“Dengan cara terus-menerus berontak dengan masalah lo itu, hidup lo gak akan pernah tenang.”
• Gavin Pranata Nugraha
๑๑๑
SEORANG cowok mengerjapkan matanya berkali-kali. Kepalanya terasa sangat pusing, badannya lemas. Cowok itu menatap ruangan berwarna abu-abu, mulai bangkit dari tidurnya.
"Bangun juga, lo!" Gavin berjalan mendekati Alcantara. Cowok itu membawa nampan yang berisi sepotong roti dan air mineral.
Alcantara menatap Gavin. "Gue kenapa bisa ada di tempat lo?" tanya Alcantara yang bingung.
"Saking maboknya tadi malem, ya? Sampe lo gak inget apa-apa," ujar Gavin sambil terkekeh.
Alcantara melahap roti berisi selai kacang tersebut. "Emang semalem gue kenapa?" tanya Alcantara.
"Lo hampir ketabrak mobil, beruntung ada yang kenal sama lo. Gue yakin, malem itu kalo dia gak ada. Pasti udah gak bisa balik lo, gak tau bakal ketabrak apaan lagi." Gavin berjalan membuka pintu yang menuju balkon kamar, agar cahaya matahari masuk ke dalam kamar tersebut.

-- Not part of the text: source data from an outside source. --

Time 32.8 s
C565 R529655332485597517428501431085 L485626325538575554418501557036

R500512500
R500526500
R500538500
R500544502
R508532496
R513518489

Alis Alcantara bertautan. Menatap punggung Gavin yang tengah berdiri di balkon. "Siapa yang nolongin gue, Gav?" tanya Alcantara sedikit berteriak.
"Nanti juga lo tau sendiri," balas Gavin yang tengah menatap pemandangan komplek rumahnya.
Alcantara menghela. "Gue mau balik, motor gue udah lo bawa?" tanya Alcantara yang turun dari ranjang besar itu.
Gavin membalikan badan, menatap Alcantara dan mengangguk. "Gue tadi malem minta tolong Joshua, buat bawa motor lo kesini."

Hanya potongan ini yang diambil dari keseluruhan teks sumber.